Conference: ICCV 2025 arXiv: 2412.01812 Code: mobility-lab.seas.ucla.edu/v2xpnp Area: Temporal Prediction / Autonomous Driving Keywords: Vehicle-to-Everything Collaboration, Spatio-Temporal Fusion, End-to-End Perception and Prediction, V2X Dataset, Transformer

TL;DR¶

This paper proposes V2XPnP, a V2X spatio-temporal fusion framework built upon a unified Transformer architecture, which achieves multi-agent end-to-end perception and prediction under a one-step communication strategy. The work also introduces the first large-scale real-world sequential dataset supporting all V2X collaboration modes, achieving state-of-the-art performance on both perception and prediction tasks.

Background & Motivation¶

State of the Field¶

Autonomous driving systems require accurate perception of surrounding road users and prediction of their future trajectories. Single-vehicle systems are constrained by limited sensing range and occlusion.
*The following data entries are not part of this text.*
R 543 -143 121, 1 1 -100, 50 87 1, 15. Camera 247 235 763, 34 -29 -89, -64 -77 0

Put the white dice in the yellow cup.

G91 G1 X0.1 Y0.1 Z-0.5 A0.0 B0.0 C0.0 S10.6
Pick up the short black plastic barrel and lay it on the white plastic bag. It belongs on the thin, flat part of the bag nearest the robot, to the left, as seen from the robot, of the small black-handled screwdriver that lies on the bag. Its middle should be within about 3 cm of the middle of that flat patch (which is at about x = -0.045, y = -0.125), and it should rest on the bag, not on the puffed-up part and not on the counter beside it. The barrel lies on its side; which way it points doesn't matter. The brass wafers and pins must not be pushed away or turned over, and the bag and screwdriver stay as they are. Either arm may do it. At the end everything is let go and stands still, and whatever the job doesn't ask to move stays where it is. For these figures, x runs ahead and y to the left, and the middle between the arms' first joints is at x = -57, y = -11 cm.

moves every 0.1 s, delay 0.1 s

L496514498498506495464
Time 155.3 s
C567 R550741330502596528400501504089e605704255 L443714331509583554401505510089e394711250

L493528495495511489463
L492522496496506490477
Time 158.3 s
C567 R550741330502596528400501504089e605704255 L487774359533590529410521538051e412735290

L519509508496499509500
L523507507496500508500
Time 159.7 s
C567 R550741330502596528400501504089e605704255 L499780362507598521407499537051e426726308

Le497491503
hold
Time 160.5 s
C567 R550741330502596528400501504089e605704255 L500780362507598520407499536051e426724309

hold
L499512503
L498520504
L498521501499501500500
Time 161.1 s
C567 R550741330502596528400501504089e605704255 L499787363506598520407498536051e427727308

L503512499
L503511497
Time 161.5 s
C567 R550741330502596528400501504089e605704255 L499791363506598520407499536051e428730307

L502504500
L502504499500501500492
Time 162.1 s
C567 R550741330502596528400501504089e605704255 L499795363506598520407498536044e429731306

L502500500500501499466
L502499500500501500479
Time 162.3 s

Vehicle-to-Everything (V2X) technology addresses these limitations through multi-agent information sharing.

Limitations of Prior Work¶

Focus on single-frame collaborative perception: Existing V2X work primarily performs per-frame collaborative detection, fusing information from agents at different spatial locations while neglecting temporal cues across frames.
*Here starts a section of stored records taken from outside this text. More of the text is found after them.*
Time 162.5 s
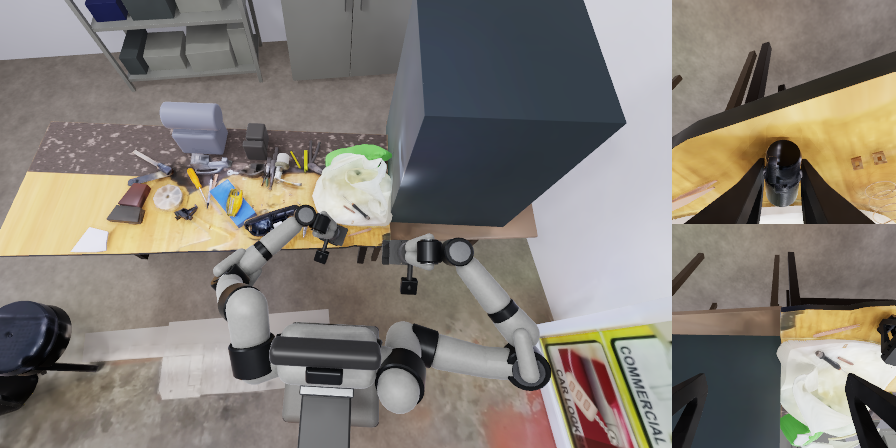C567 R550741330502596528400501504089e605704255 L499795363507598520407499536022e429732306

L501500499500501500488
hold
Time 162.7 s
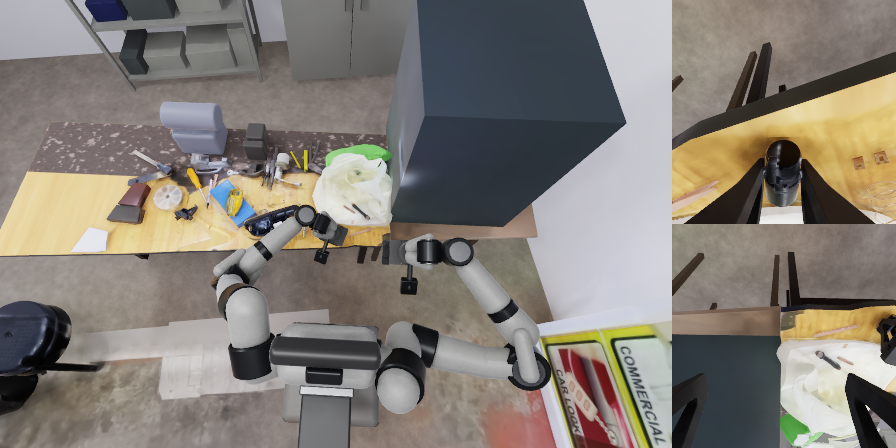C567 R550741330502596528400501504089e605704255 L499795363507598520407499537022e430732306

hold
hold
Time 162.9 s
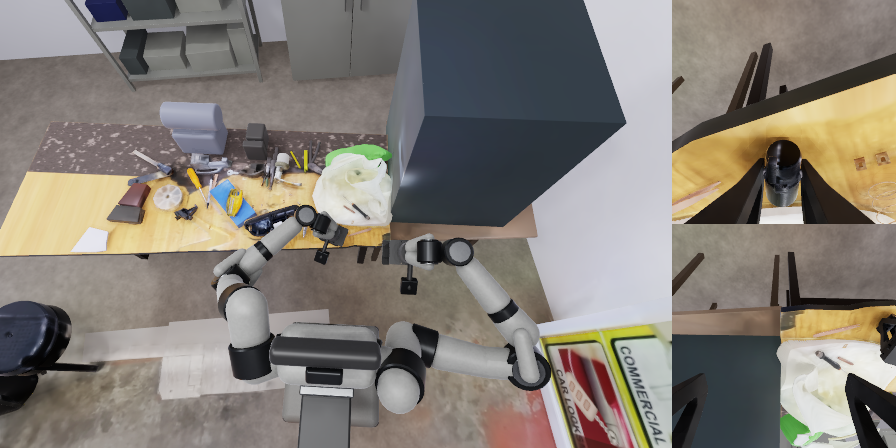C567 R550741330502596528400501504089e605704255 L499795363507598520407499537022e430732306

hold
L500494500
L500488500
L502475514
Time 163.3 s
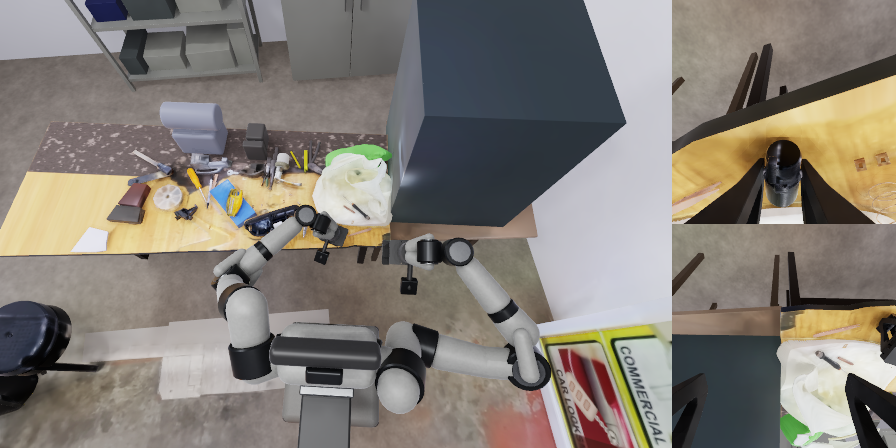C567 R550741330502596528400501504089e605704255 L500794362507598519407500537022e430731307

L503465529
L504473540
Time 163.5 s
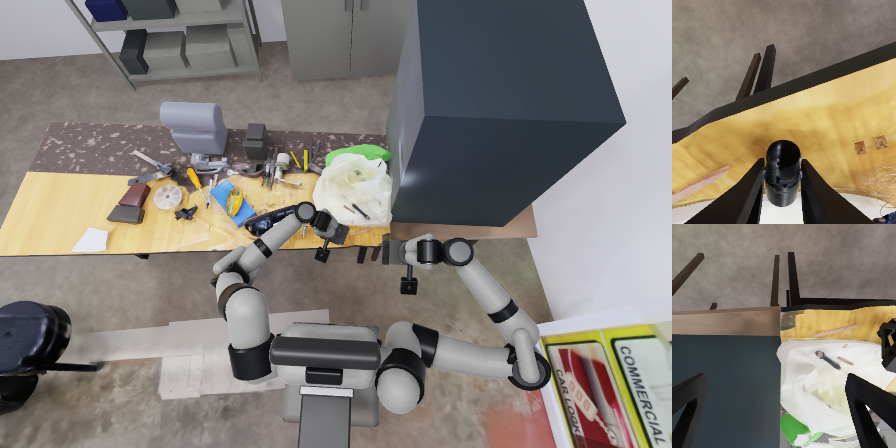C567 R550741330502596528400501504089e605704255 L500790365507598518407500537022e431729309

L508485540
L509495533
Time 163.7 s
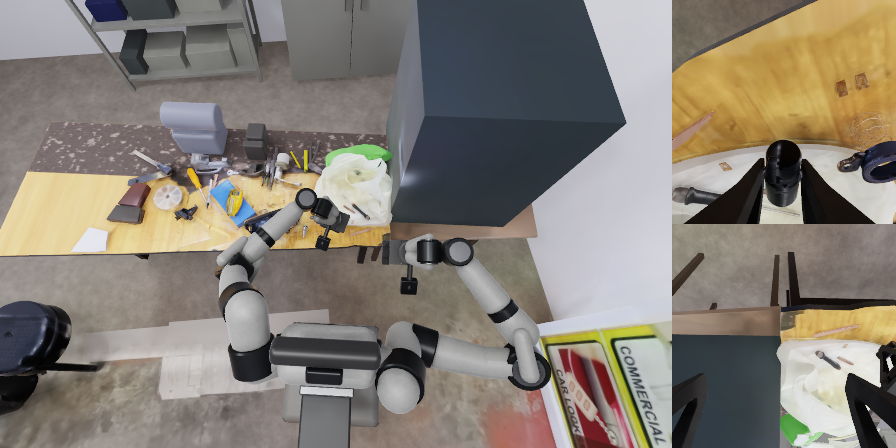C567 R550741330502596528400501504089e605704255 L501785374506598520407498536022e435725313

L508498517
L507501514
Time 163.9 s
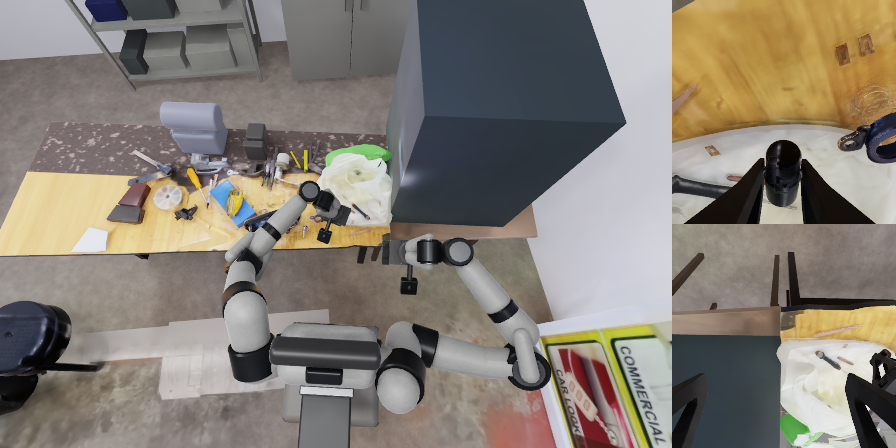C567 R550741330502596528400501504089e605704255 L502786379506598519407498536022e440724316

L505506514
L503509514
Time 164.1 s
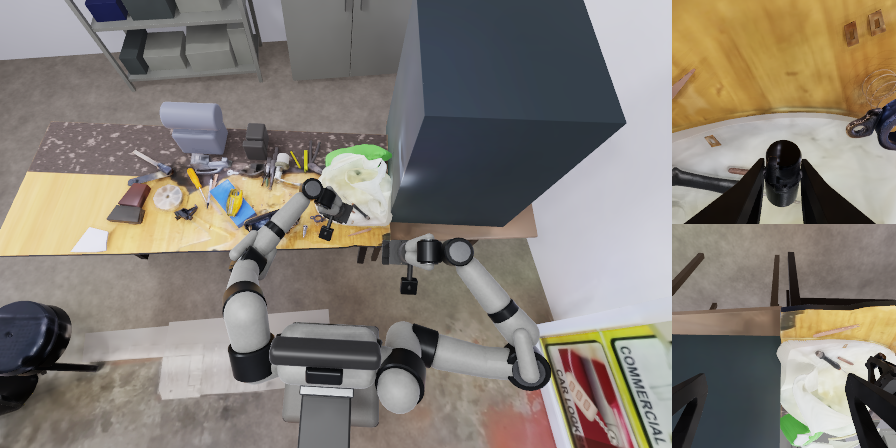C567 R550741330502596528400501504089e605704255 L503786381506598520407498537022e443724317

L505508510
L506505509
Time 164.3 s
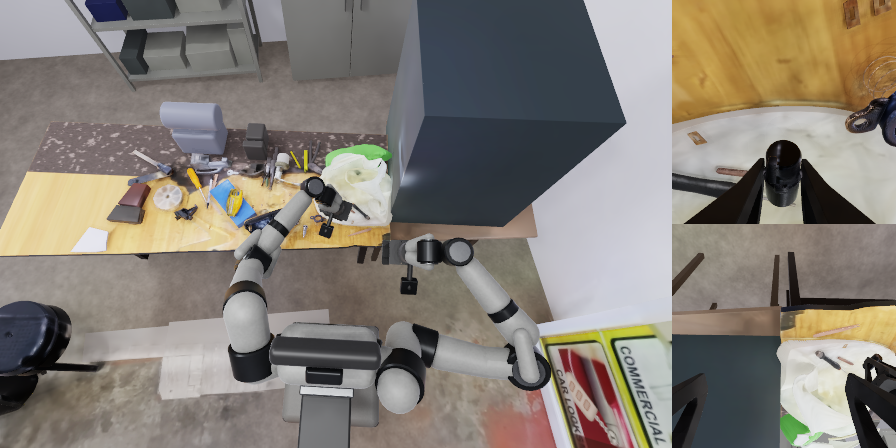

Absence of temporal tasks: Short-horizon temporal cues (0.5s) are used only to mitigate asynchrony issues, while long-horizon temporal tasks such as motion prediction remain largely unexplored.

Scarcity of real-world sequential datasets: Existing V2X datasets are mostly non-sequential and support only a single collaboration mode, lacking sequential datasets that cover all collaboration modes (V2V, V2I, I2I, VC, IC).
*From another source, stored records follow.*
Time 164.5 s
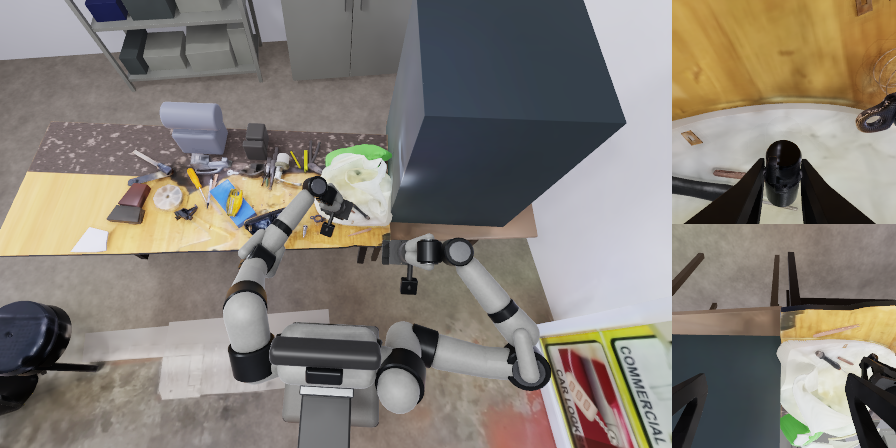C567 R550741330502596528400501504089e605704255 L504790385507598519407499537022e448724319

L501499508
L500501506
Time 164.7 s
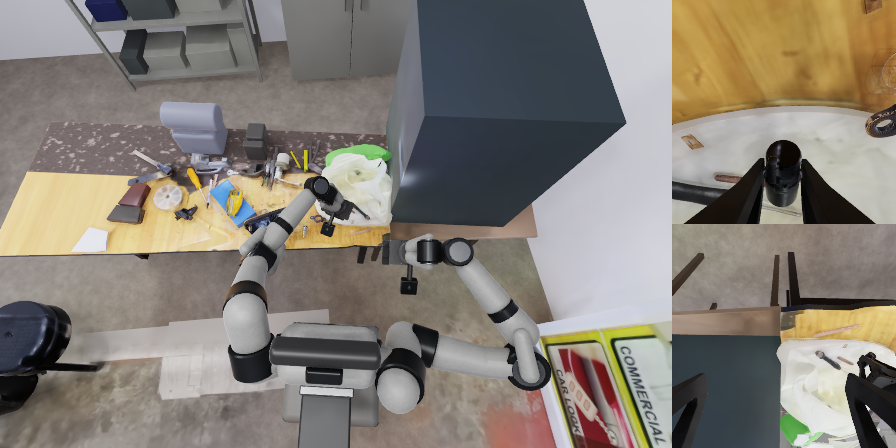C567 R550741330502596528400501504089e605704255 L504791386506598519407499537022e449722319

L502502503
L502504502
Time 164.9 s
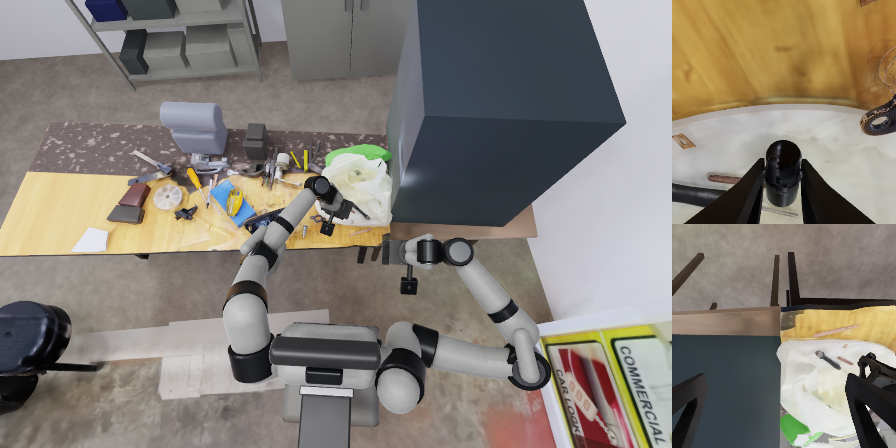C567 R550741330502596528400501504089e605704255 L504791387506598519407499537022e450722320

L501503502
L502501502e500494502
Absence of end-to-end PnP frameworks: Decoupled pipelines for perception and prediction suffer from error propagation.

Core Problem¶

Three key questions in multi-agent multi-frame collaboration: (1) What information to transmit? (2) When to transmit? (3) How to fuse temporal and spatial dimensions across multiple agents?

Method¶

Overall Architecture¶

V2XPnP consists of six modules: V2X metadata sharing, LiDAR feature extraction (PointPillar), multi-frame temporal fusion, compression and sharing, multi-agent spatial fusion, and map feature extraction, followed by detection and prediction heads. The framework adopts intermediate feature fusion with a one-step communication strategy, in which each agent first fuses historical BEV features locally and then transmits the compressed single-frame feature to the ego agent.

Key Designs¶

1. One-step Communication¶

Function: Each agent shares the fused result of all historical data in a single communication round, rather than transmitting frames iteratively over multiple steps.
Mechanism: Each agent first locally fuses the historical BEV feature sequence $\mathbf{F}_i^{seq} \in \mathbb{R}^{T \times H \times W \times C}$ into a single frame $\mathbf{F}'_i \in \mathbb{R}^{H \times W \times C}$, keeping the transmission volume comparable to single-frame collaborative perception.
Design Motivation: Multi-step communication introduces cumulative latency, data loss, and the risk that neighboring agents may fall outside the communication range in historical frames. One-step communication preserves full spatio-temporal information while reducing transmission from $5 \times 0.269$ Mb to $0.269$ Mb, with a latency of approximately 10–20 ms.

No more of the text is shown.